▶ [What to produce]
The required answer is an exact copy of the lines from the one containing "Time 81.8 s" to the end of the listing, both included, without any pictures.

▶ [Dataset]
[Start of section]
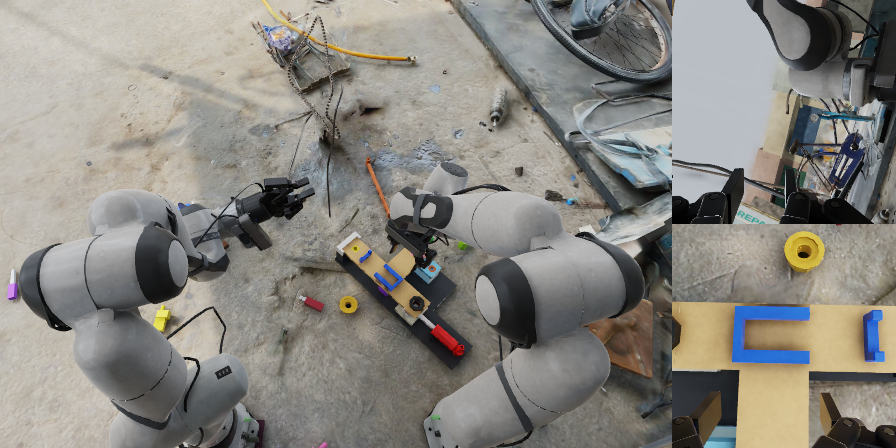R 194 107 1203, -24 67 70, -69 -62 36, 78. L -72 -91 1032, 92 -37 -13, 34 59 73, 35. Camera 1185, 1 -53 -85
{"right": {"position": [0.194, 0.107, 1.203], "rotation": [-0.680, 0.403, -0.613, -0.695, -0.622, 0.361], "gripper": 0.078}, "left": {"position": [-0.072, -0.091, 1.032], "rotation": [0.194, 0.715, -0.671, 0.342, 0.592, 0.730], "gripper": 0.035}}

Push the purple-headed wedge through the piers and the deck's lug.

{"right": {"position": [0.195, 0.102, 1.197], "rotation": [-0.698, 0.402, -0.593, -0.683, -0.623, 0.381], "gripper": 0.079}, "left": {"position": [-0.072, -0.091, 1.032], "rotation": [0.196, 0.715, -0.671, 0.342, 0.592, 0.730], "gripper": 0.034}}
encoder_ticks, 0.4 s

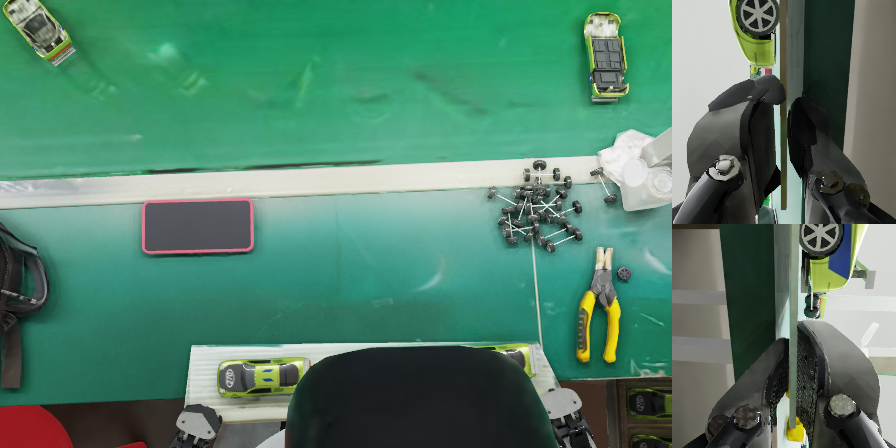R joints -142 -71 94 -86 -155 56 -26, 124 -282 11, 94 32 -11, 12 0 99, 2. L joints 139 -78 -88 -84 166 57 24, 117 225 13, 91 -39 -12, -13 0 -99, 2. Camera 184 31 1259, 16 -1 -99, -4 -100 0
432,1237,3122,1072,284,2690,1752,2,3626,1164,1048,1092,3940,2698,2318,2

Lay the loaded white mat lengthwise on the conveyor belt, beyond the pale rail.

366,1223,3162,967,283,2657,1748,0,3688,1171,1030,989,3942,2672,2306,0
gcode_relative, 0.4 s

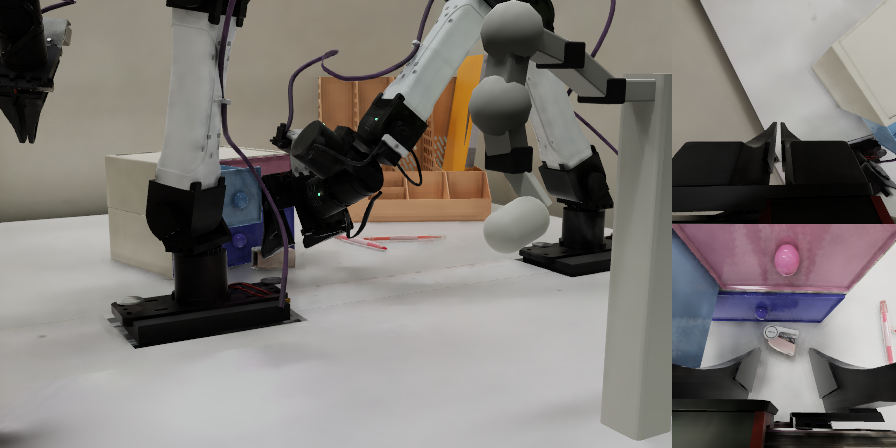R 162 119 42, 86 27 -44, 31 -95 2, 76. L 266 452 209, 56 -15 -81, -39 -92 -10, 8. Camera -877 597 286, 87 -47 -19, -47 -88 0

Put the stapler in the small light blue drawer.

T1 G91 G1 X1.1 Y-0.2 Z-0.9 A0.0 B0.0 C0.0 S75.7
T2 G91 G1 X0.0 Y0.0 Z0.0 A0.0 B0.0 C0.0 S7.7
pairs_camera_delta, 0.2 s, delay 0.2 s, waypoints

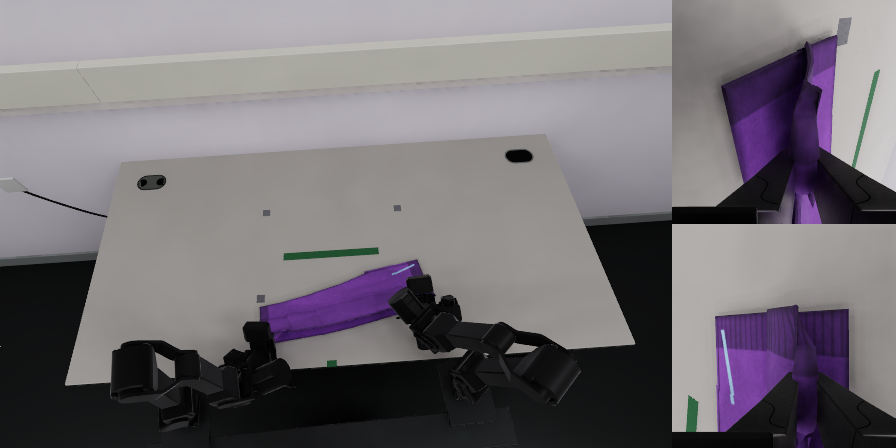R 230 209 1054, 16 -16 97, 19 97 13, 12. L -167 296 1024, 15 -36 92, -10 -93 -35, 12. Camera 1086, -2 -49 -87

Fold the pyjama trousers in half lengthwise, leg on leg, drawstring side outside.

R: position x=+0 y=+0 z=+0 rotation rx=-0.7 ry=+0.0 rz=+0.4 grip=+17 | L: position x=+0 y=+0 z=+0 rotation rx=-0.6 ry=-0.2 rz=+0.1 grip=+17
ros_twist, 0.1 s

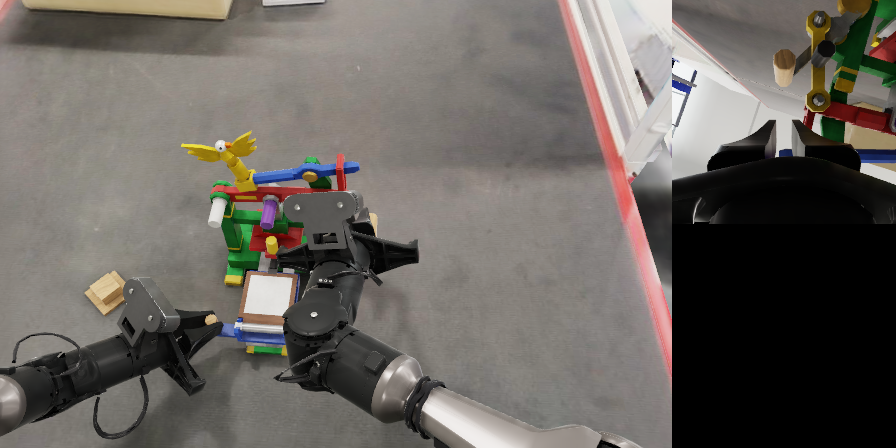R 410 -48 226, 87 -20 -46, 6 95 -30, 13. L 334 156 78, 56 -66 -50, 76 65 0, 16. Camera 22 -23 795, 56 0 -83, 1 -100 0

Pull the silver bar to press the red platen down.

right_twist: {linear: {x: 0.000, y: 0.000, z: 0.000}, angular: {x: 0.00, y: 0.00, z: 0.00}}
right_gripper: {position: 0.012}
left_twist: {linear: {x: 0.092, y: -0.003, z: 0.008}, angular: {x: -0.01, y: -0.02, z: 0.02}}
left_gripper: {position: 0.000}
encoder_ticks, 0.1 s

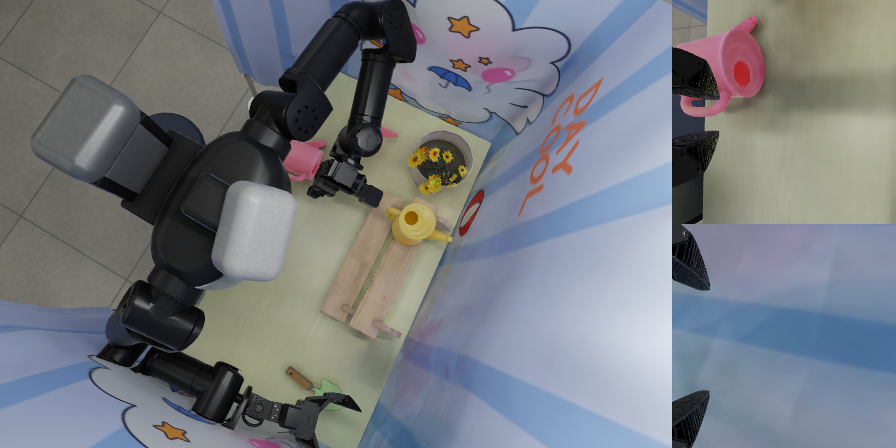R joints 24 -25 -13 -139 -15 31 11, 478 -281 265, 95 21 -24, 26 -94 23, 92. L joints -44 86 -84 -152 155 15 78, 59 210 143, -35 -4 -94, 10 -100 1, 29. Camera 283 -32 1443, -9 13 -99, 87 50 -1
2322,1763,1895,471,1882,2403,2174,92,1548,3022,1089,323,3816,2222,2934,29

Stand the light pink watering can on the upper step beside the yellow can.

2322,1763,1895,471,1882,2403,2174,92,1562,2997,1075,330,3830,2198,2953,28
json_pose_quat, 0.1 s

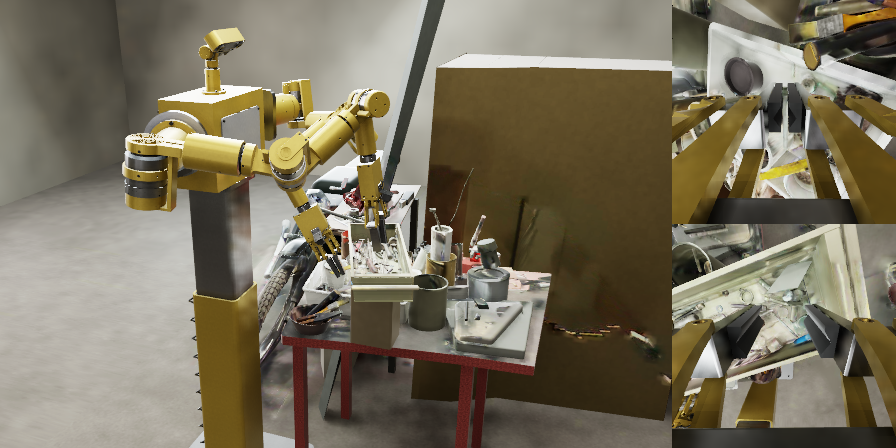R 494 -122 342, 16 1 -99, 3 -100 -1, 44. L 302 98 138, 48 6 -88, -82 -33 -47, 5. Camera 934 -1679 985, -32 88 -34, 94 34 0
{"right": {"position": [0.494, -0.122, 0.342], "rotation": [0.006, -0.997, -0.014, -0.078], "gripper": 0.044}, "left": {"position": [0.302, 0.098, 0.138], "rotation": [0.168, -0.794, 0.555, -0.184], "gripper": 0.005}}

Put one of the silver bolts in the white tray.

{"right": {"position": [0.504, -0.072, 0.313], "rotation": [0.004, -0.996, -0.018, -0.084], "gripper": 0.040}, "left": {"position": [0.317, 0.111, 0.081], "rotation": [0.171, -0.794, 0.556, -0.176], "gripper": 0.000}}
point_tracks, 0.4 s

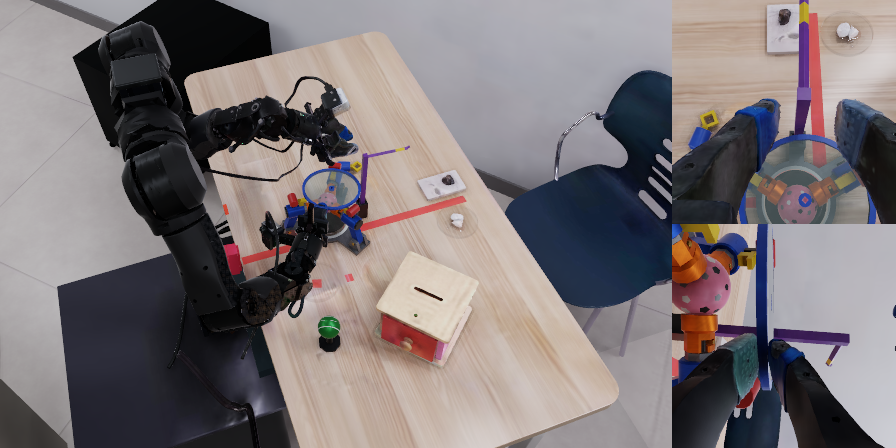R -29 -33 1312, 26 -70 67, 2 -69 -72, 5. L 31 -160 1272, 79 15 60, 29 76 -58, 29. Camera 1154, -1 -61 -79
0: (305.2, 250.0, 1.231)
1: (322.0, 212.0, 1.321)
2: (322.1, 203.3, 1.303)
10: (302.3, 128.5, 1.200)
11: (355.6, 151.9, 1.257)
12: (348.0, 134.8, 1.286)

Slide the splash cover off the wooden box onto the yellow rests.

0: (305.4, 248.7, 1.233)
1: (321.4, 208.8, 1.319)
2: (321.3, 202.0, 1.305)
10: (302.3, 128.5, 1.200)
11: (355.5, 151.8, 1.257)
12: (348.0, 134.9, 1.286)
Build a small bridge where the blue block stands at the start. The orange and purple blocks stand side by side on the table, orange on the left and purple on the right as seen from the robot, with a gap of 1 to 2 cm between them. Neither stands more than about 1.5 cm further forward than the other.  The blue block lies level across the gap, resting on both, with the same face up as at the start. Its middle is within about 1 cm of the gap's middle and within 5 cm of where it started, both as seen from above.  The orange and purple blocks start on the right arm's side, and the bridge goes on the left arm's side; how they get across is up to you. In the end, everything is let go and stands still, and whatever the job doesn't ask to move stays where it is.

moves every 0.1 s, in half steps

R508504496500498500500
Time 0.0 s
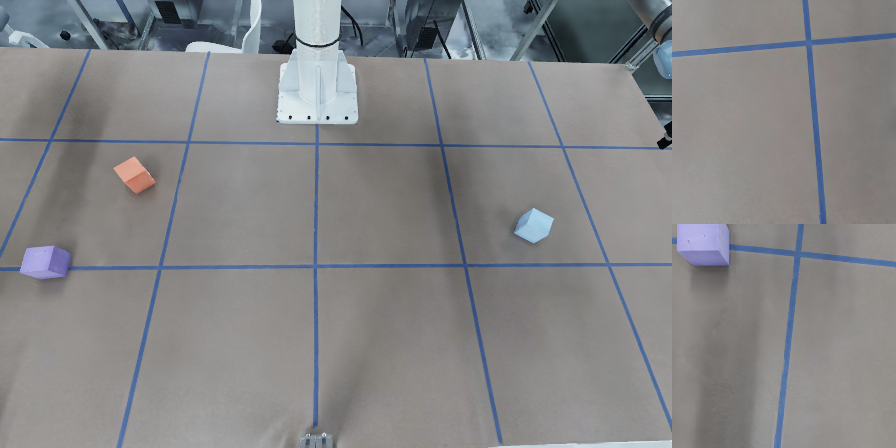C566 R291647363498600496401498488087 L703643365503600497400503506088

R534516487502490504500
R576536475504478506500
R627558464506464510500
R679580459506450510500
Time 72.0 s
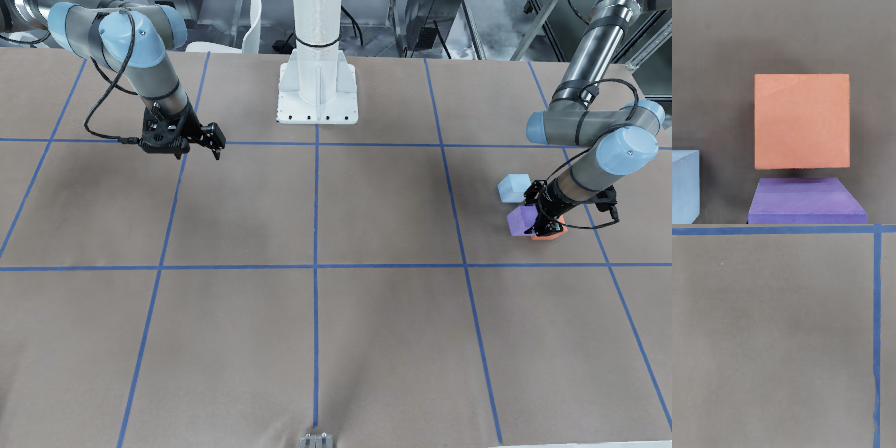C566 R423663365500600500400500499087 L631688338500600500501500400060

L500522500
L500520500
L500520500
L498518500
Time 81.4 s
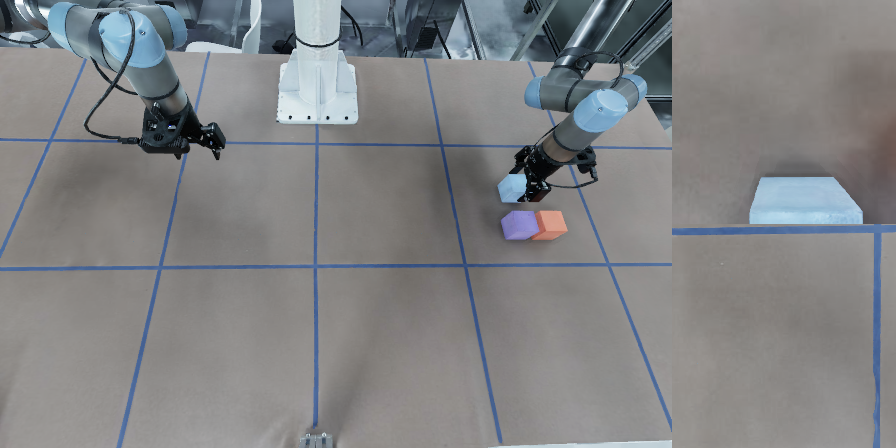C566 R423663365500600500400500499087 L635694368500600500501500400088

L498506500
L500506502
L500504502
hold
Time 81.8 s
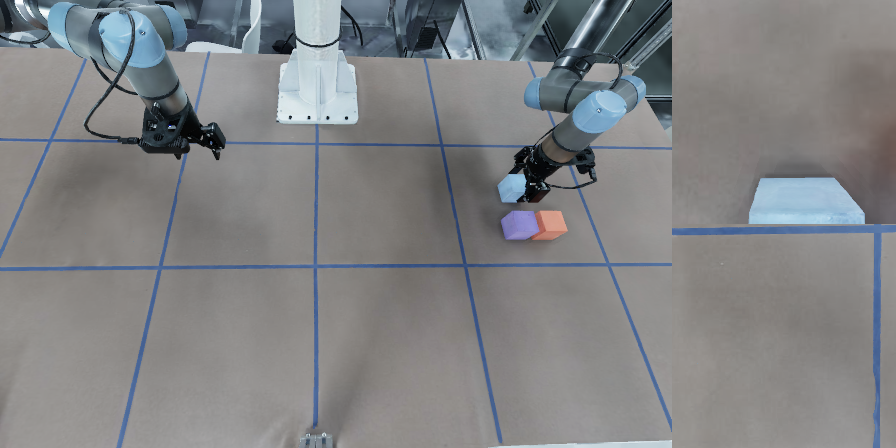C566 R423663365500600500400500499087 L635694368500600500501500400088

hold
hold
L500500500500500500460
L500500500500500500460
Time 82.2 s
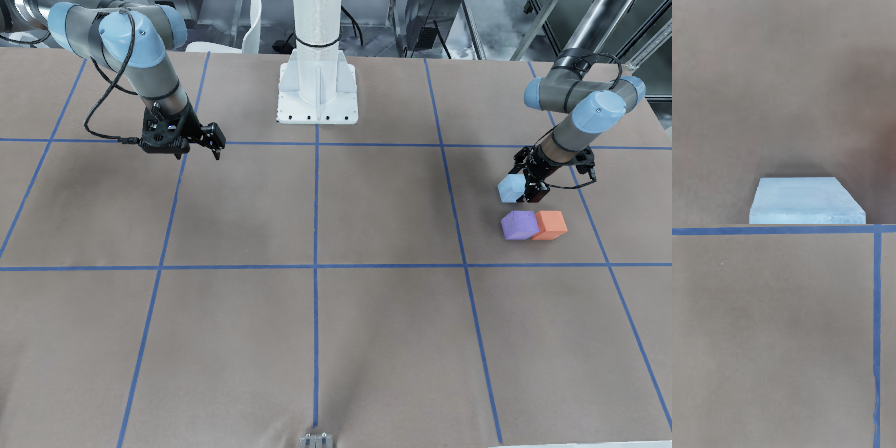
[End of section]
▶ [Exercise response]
Time 81.8 s
C566 R423663365500600500400500499087 L635694368500600500501500400088

hold
hold
L500500500500500500460
L500500500500500500460
Time 82.2 s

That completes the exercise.